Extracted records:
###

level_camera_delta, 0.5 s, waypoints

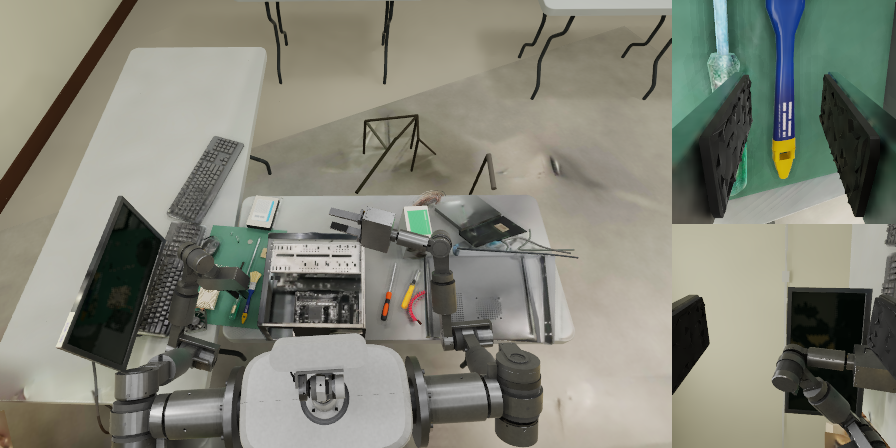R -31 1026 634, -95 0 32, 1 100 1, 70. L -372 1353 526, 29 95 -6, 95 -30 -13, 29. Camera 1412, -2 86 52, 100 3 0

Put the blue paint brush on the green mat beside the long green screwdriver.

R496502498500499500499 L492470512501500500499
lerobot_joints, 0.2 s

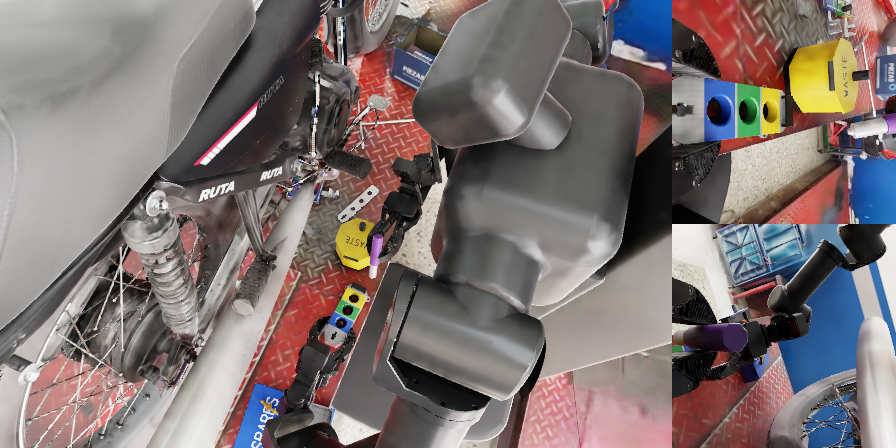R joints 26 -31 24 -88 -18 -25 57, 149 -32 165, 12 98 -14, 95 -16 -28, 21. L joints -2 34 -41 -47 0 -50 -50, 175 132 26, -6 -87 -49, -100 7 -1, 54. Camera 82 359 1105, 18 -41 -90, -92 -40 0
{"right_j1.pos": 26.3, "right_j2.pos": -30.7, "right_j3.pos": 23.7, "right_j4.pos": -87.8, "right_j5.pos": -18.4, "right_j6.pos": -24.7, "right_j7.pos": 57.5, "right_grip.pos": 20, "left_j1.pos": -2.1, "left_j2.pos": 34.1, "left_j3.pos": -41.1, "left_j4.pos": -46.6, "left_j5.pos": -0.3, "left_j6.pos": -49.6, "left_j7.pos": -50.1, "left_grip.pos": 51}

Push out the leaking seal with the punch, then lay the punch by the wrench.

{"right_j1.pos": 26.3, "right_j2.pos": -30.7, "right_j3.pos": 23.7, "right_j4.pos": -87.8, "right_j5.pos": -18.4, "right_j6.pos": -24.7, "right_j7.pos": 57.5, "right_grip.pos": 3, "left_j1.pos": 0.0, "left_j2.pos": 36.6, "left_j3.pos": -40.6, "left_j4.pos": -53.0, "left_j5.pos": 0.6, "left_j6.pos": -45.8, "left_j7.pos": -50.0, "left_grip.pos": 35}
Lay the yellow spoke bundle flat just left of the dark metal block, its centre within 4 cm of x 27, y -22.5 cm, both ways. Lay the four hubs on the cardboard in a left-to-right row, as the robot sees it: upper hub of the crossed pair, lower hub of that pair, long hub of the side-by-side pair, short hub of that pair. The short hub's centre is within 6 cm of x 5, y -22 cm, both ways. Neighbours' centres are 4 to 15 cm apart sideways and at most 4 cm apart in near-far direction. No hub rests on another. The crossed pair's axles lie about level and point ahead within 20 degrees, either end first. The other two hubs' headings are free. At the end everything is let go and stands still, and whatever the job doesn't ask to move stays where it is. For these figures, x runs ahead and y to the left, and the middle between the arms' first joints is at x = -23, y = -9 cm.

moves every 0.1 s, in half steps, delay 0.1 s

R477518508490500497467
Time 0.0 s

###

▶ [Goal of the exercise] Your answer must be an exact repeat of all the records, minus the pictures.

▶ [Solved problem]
level_camera_delta, 0.5 s, waypoints

R -31 1026 634, -95 0 32, 1 100 1, 70. L -372 1353 526, 29 95 -6, 95 -30 -13, 29. Camera 1412, -2 86 52, 100 3 0

Put the blue paint brush on the green mat beside the long green screwdriver.

R496502498500499500499 L492470512501500500499
lerobot_joints, 0.2 s

R joints 26 -31 24 -88 -18 -25 57, 149 -32 165, 12 98 -14, 95 -16 -28, 21. L joints -2 34 -41 -47 0 -50 -50, 175 132 26, -6 -87 -49, -100 7 -1, 54. Camera 82 359 1105, 18 -41 -90, -92 -40 0
{"right_j1.pos": 26.3, "right_j2.pos": -30.7, "right_j3.pos": 23.7, "right_j4.pos": -87.8, "right_j5.pos": -18.4, "right_j6.pos": -24.7, "right_j7.pos": 57.5, "right_grip.pos": 20, "left_j1.pos": -2.1, "left_j2.pos": 34.1, "left_j3.pos": -41.1, "left_j4.pos": -46.6, "left_j5.pos": -0.3, "left_j6.pos": -49.6, "left_j7.pos": -50.1, "left_grip.pos": 51}

Push out the leaking seal with the punch, then lay the punch by the wrench.

{"right_j1.pos": 26.3, "right_j2.pos": -30.7, "right_j3.pos": 23.7, "right_j4.pos": -87.8, "right_j5.pos": -18.4, "right_j6.pos": -24.7, "right_j7.pos": 57.5, "right_grip.pos": 3, "left_j1.pos": 0.0, "left_j2.pos": 36.6, "left_j3.pos": -40.6, "left_j4.pos": -53.0, "left_j5.pos": 0.6, "left_j6.pos": -45.8, "left_j7.pos": -50.0, "left_grip.pos": 35}
Lay the yellow spoke bundle flat just left of the dark metal block, its centre within 4 cm of x 27, y -22.5 cm, both ways. Lay the four hubs on the cardboard in a left-to-right row, as the robot sees it: upper hub of the crossed pair, lower hub of that pair, long hub of the side-by-side pair, short hub of that pair. The short hub's centre is within 6 cm of x 5, y -22 cm, both ways. Neighbours' centres are 4 to 15 cm apart sideways and at most 4 cm apart in near-far direction. No hub rests on another. The crossed pair's axles lie about level and point ahead within 20 degrees, either end first. The other two hubs' headings are free. At the end everything is let go and stands still, and whatever the job doesn't ask to move stays where it is. For these figures, x runs ahead and y to the left, and the middle between the arms' first joints is at x = -23, y = -9 cm.

moves every 0.1 s, in half steps, delay 0.1 s

R477518508490500497467
Time 0.0 s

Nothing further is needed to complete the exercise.